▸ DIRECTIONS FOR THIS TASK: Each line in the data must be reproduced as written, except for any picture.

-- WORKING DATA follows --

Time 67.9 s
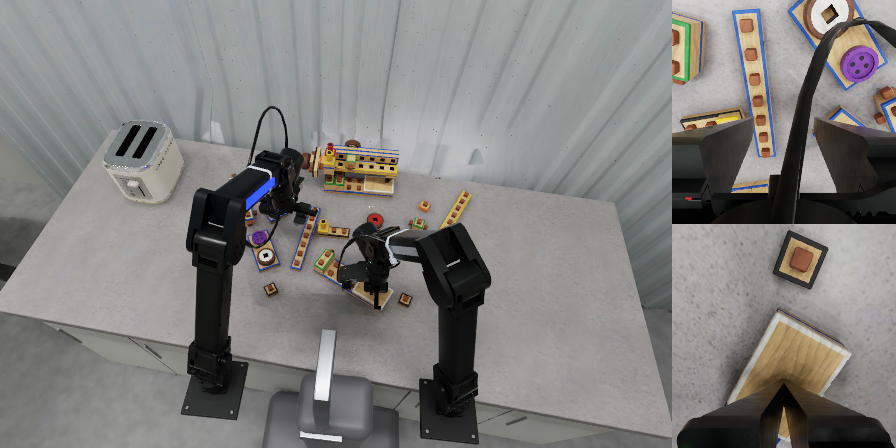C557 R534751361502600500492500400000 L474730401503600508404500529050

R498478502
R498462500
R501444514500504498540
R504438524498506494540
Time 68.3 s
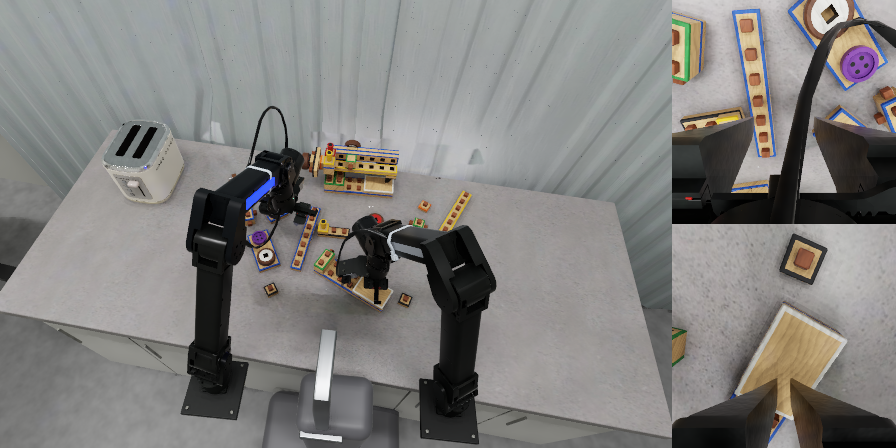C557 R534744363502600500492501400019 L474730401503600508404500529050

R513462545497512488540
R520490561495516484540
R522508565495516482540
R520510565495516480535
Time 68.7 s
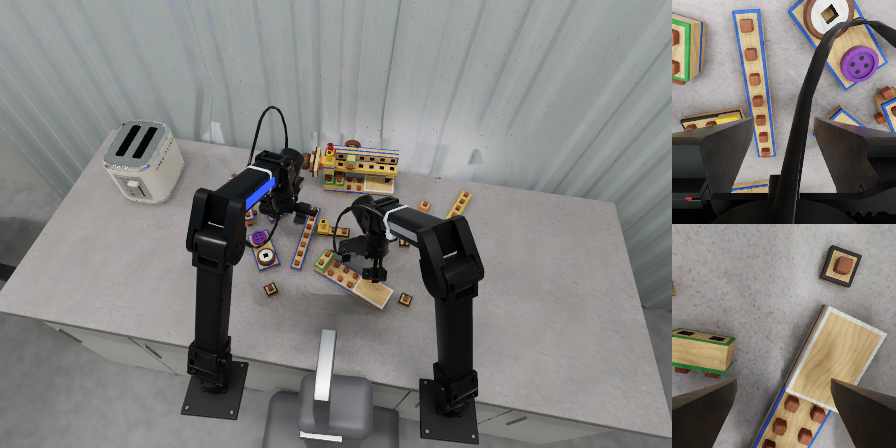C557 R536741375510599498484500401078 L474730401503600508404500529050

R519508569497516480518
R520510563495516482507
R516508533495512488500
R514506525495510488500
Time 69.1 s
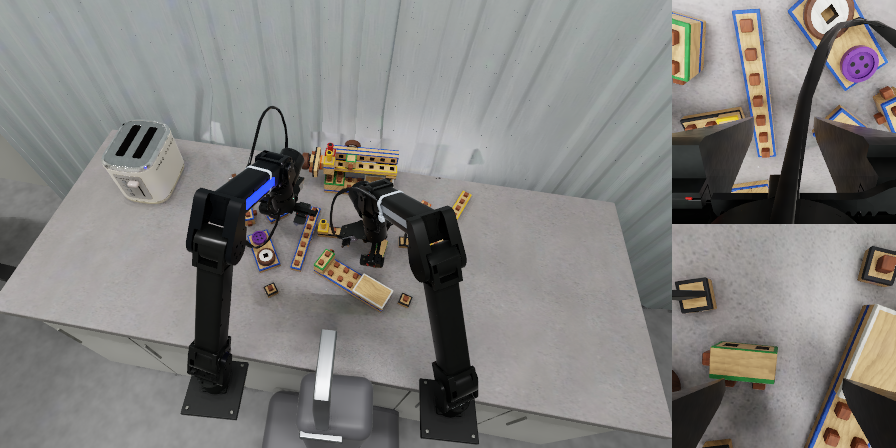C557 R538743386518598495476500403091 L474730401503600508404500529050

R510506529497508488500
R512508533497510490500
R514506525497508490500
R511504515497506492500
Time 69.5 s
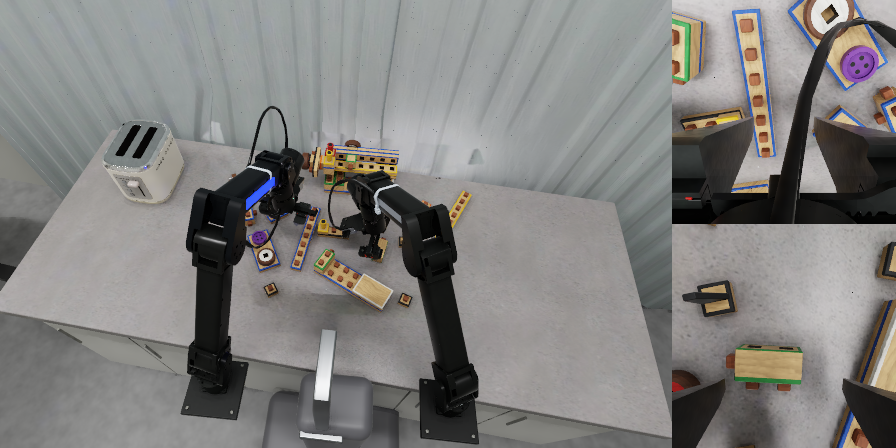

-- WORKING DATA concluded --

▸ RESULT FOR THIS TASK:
Time 67.9 s
C557 R534751361502600500492500400000 L474730401503600508404500529050

R498478502
R498462500
R501444514500504498540
R504438524498506494540
Time 68.3 s
C557 R534744363502600500492501400019 L474730401503600508404500529050

R513462545497512488540
R520490561495516484540
R522508565495516482540
R520510565495516480535
Time 68.7 s
C557 R536741375510599498484500401078 L474730401503600508404500529050

R519508569497516480518
R520510563495516482507
R516508533495512488500
R514506525495510488500
Time 69.1 s
C557 R538743386518598495476500403091 L474730401503600508404500529050

R510506529497508488500
R512508533497510490500
R514506525497508490500
R511504515497506492500
Time 69.5 s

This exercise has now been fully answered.